息をするように本を読む

初めて読んだ本も、読み返した本も、
ジャンルも著者もおかまいなしの私的読書記録
と、なんだかだらだら日常のことなども

アミダサマ

2011-12-18 10:28:19 | 著者名 な行
沼田まほかる 著

ホラーサスペンスであるが、下地にある仏の教えと考え方が実に深い。
主人公の一人、僧の浄鑑が誦経する場面は、その極楽の描写が目に浮かび、
こんなにも美しいものだったのかとしみじみさせられる。

「アミダサマ」とは何か、という問いに「ない」と答えるのも分かる。
人が人として考えたり、作り出したりするものには限界があるのだ。
どんなに素晴らしい宗教美術も、真実にたどり着くことはできない。
その一方でたどり着こうとする一途な想いが芸術を支えてきた。

そんな仏を守りつつ暮らしていた親子のもとに現れたミハル。
廃車置き場に捨てられた冷蔵庫の中に閉じ込められ、息も絶え絶えの姿で
浄鑑と、ミハルの“コエ”に導かれてきた悠人によって発見された。

悠介がミハルとかかわる危険を感じ、遠くへ養子へ出したと嘘をつき、
母とともに手もとで育て始めた浄鑑。
わが子以上にミハルをいつくしむ母と浄鑑との3人暮らしは平和に続くかと
思えたが、異変が始まる。

猫が死に、村の様子が少しずつ変化する。
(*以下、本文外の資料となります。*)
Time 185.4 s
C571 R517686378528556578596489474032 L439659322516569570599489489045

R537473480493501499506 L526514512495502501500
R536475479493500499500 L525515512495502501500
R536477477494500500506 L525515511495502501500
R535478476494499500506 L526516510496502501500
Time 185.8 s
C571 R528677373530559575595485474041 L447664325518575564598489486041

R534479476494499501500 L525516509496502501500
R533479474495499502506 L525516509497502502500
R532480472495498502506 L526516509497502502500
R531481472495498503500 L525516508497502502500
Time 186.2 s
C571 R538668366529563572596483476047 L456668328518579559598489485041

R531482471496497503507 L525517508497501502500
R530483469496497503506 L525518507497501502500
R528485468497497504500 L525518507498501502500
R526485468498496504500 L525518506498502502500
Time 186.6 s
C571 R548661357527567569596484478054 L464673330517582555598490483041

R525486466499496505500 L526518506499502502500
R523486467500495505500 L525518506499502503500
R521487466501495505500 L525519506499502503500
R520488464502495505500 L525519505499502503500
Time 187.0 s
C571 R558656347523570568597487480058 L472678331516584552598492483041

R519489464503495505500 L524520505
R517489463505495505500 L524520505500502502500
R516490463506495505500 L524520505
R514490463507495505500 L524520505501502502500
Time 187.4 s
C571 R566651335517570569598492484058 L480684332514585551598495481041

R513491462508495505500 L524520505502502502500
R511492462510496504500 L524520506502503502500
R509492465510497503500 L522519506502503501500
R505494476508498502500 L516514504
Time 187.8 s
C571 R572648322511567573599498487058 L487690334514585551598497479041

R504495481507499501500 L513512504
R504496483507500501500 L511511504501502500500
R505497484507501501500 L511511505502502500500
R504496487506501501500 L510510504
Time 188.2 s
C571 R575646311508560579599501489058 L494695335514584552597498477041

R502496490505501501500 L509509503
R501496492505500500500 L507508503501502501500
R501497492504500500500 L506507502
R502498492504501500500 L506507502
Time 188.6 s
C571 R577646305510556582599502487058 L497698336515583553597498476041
そのじわじわと迫りくる怖さに
ゴサインタン―神の座』を連想した。

ミハルと引き離された悠人のやりきれない暮らしぶりや、祖父とのかかわり、
そしてキーパーソンとなる律子の愚鈍なようでいて真実をみる力。

結局ミハルとはなんだったのか、悠人はミハルの兄だったのか、その力とは。
何もかもはっきりとはせず終わってしまうのだが、大きな願いが成就したような、
不思議な満足感が残った。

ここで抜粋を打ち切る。